The RZ/A family from Renesas is an all new series of embedded MPUs aimed at the Human Machine Interface market. The RZ lineup from Renesas is a new direction taken in the embedded processing arena, based on the Cortex A9 core from ARM running at 400MHz and including all the right IP for creating a high end HMI application without involving the costs, effort and compromises involved in the current HMI application development.

Embedded MPU?

As well one may ask, what does the term “embedded MPU” actually mean? In order to answer this question, we have to have a brief look at the current offering across the MPU / MCU spectrum. Today, an MCU typically contains embedded flash and RAM, running code from the flash but somewhat limited in terms of performance, particularly when it comes to the area we are talking about – the performance level needed for a Human Machine Interface. The alternative today is the classical MPU or microprocessor system which achieves the performance level needed and can significantly exceed it; however, it typically will not have any internal flash and only a small amount of internal RAM. Typical MPUs have their place in the market as do MCUs, of this there is no debate. However, there is certainly a significant gap between the two areas.

MCU system diagram

MPU system diagram

eMPU system diagram

Filling the gap is where the eMPU can be useful. The eMPU, like an MPU, does not contain any embedded Flash and has a CPU core running at a performance that would not be possible with a typical MCU. This performance level can (as with the MPU) only be achieved by running from RAM. In contrast to the microprocessor system, which will use external RAM, the eMPU contains all the RAM that it will need for the application.
As can be seen in the system diagrams below, the MCU is obviously the most simple, but the eMPU offers a compromise offering the performance of an MPU without the complexity associated with it.
The eMPU typically will boot from an external serial flash, compared to an MPU, which will typically use external NOR flash. This can have several advantages:

• It is possible to use the QSPI serial flash block which can achieve even faster performance than the standard NOR flash.
• It requires less PCB space and fewer pins on the eMPU than a 32-bit parallel NOR flash.

The eMPU has enough RAM internally that it does not need to use external RAM, compared to an MPU which will typically use external DDR or SDRAM. This can have several advantages:

• The application is decoupled from the RAM market. Although this is not likely to be seen as a positive point for the average hardware designer, any purchasing team will breathe a sigh of relief to be free of this.
• It requires less PCB space and also fewer pins on the eMPU, and coupled with the use of a serial flash can allow designers to use a much smaller QFP package, allowing for a 2 layer PCB instead of a multi-layer PCB.
• It eliminates the requirement for an additional power supply of 1.8V for the DDR supply.

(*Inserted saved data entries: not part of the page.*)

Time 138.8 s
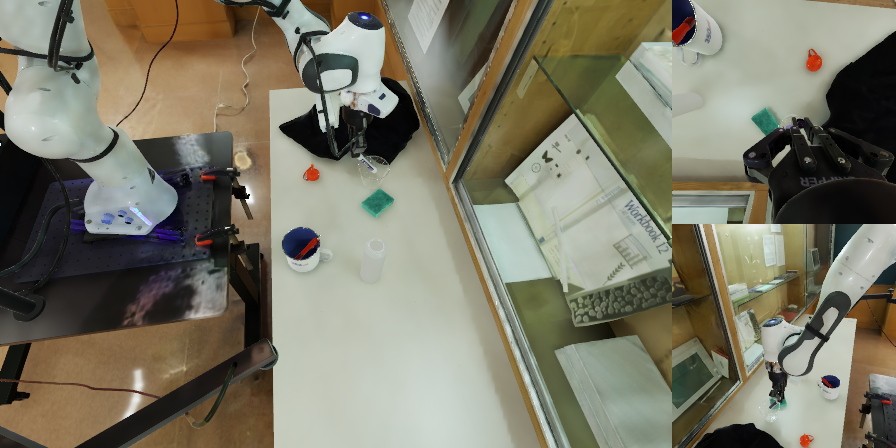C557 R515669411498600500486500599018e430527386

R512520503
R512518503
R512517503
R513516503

Now clearly there is a line whereby the performance of an eMPU is not going to reach that of the quad core multi-gigahertz system residing in a desktop PC, but not every HMI system today needs to be built like a PC. There is another way!

The features of the RZ/A devices

The RZ/A features a Cortex A9 core which is clocked at 400MHz and includes the optional IEEE754 compliant double precision floating point unit architecture (VFP) and the optional general purpose 128bit single instruction multiple data (SIMD) NEON extension. These extensions accelerate typical operations in DSP, multimedia and visualisation applications. The core, as is standard on Cortex A9 cores, has 32kB of instruction cache and 32kB of data cache. Additionally it includes 128kB of L2 cache to ensure that even if code is running from external non-volatile memory it can be executed at maximum performance.
The core alone is nothing unusual. The unique feature of this device is the inclusion of 10MB of internal RAM. This RAM is split into 4 separate blocks. Each block is 2MB in size and has a dedicated 128-bit wide bus running at 133MHz. This means that each block can be addressed concurrently by the different peripherals on the chip. At the same time as the CPU can be running code from one block, it can be writing data to a second block, whilst the third block can contain the picture data to be written to the TFT screen and the final block can be used for some DMA access or as the communications buffer for a TCP/IP stack; all of these with no bus collisions.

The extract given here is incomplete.